Dari 9 orang tersebut, dua diantaranya kepala dusun. Kepala dusun diberhentikan karena ada surat pengunduran dirinya.
“Jadi dia mengundurkan diri waktu itu karena ternyata dia masuk sebagai tim pemenangan. Dua kepala dusun tersebut yakni Kadus Camba Raya dan Kadus Rawang-Rawang. Tapi Kadus Camba Raya sudah menjadi anggota BPD, mewakili dusunnya,” jelas Nuruddin.
Kepala Bidang Pemerintahan Desa, Dinas PMD Kabupaten Majene, Sugiarto, menjelaskan untuk pengangkatan dan pemberhentian perangkat desa telah diatur dalam Peraturan menteri dalam negeri (Permendagri) Nomor 67 Tahun 2017 tentang perubahan atas Permendagri Nomor 83 tahun 2015 tentang pengangkatan dan pemberhentian perangkat desa.

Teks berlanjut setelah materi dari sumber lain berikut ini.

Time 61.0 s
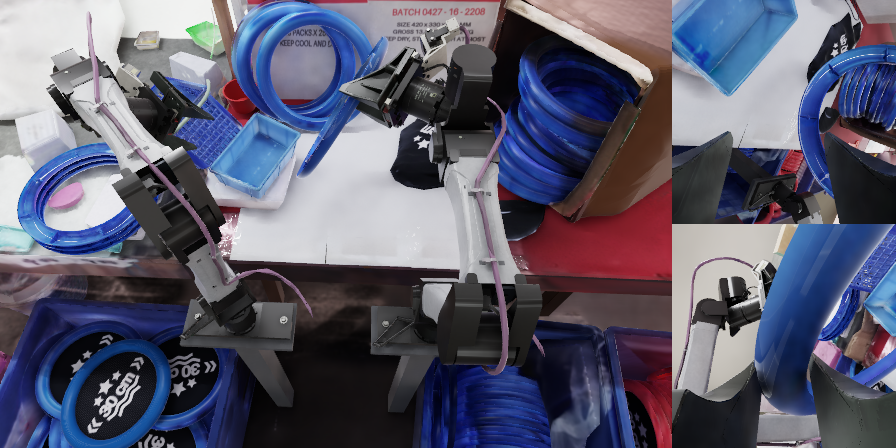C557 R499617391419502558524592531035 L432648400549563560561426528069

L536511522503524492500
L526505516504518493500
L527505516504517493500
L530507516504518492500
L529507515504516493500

“Jadi jika benar, dilakukan penjaringan sebelum ada kekosongan jabatan, itu sudah ada kesalahan. Karena dasar untuk penjaringan atau pembentukan tim itu dasarnya SK pemberhentian,” kata Sugiarto, di Ruang Kerjanya, Rabu (12/8).
Sementara untuk proses pengangkatan itu, jelas Sugiarto, harus ada dulu SK pemberhentian. Setelah ada SK pemberhentian, baru membentuk tim atau panitia, melakukan penjaringan dan penyaringan, lalu kemudian diusulkan ke camat, dan rekomendasi camat itulah yang ditindaklanjuti,” tandas Sugiarto.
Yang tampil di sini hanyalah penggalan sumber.